И больше в его избе о золоте не заговаривали. Кирилу и Николая, как и жен их, оно совсем не занимало. Они были оленеводы, пастухи, знали свое дело и им занимались. Кирила и Николай в жизни не видели ни самородков, ни золотого песка, не имели понятия, что такое прииск, на котором его добывают, и посему золото ни с какой стороны не вписывалось в круг их мыслей.
Характером Кирила и Николай были схожи: спокойные мужики, несуетливые, малоразговорчивые. Оба по четыре года отсидели за партами у Марьямова (теперь он заведовал школой-интернатом в райцентре), после чего пошли пастушить в бригаду отца, по сути, покинули Ому, жили в тайге. Все россказни о брате отца, Павле Касымове, которого они довольно смутно помнили, представлялись им вымыслом чистой воды. И не зря Кирила в прошлый свой заезд к Леону, уже после того как осенью Архангел и Голышев нашли в тайге их бригаду и геолог допытывался у старого Матвея, что он знает о самородках, которые находил когда-то его брат, — не зря после этого Кирила за ужином в избушке Леона сказал, недоуменно пожав плечами:
— Зачем пустой ветер геологи ищут? И ты, Сохатый, пустой ветер искал, только люди ваши напрасно погибли. Я видел, какими вы из тайги вернулись. Учитель наш крепко плакал, а ты совсем как помешанный был. Потом учитель сказал нам в классе, что Павел Касымов сказку придумал, а вы поверили. Мы вот двадцать лет ходим за оленями — никогда желтый камень в своей тайге не видали.
— Я не витал, ты не витал, гиолог не витал — брат Павел витал, — не согласился с ним Матвей, говоривший по-русски далеко не так чисто, как его сыновья. — Почему тагда Павел такой богатый бил, деньга много-много под замок держал? Где такой деньга брал?

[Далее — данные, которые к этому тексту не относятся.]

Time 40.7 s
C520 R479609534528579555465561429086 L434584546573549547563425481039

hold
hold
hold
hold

— А черт его знает, где брал, — повел плечом Кирила. И сказал отцу: — Ты сам говорил: он хитрый был, жадный был, а пушнины много сдавал.

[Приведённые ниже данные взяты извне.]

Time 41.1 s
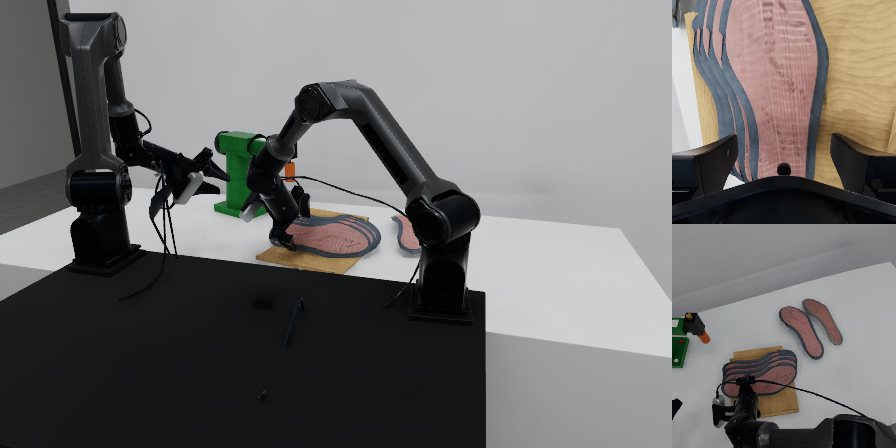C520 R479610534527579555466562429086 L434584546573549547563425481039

— Эта савсе-ем другой де-ела! — нараспев протянул Матвей. — Кагда у ниго кривой глаз стал, он бросал охота. Только на кафер лежал, трюбка курил, петифон плястинка слюшал, жина и два дочка ногой топал: «Рапотай, рапотай, стерьва!» Дочка рапотай, жина рапотай: дрова рупил, печка топил, сто пирина мягкий делал. Павел только пирина валялся, плястинка слюшал, табак — пых-пых! — паталёк пускал! — старый Матвей напыжился раздул щеки, запрокинул голову и часто запыхкал, показывая, как покуривал, возлежа на ковре и на перинах, его брат Павел.
Старик всех рассмешил, и младший сын его, Николай, низкорослый, однако кряжистый детинушка с такими широкими черными бровями, что они захватили треть его лба, сказал, продолжая посмеиваться и утирать одновременно полотенцем багровое лицо, разопревшее до пота от горячего чая:
— Ай-ай, как перин жалко! Сто больших перин один огань сожрал! Лучше бы патефон с пластинкой сгорели, не сделались бы: врагами наши сестры двоюродные. — И, не убирая с губ улыбки, стал объяснять Леону то, что, видимо, знали остальные: — Я зимой за продуктами в Ому ездил. Распряг дома оленей — первым делом в баню пошел. Иду в баню — Александру с мужем встречаю: «Как живешь, сестрица? — спрашиваю. — Может, вы уже с Любашей помирились?» — «Нет, — говорит, — не помирюсь, пока пластинку к патефону не отдаст». Иду из бани — Любашу с мужем встречаю, «Как живешь, сестрица? — спрашиваю. — Почему это вы с Александрой до сих пор не помиритесь?» — «Помирюсь, — говорит, — если она патефон к моей пластинке отдаст».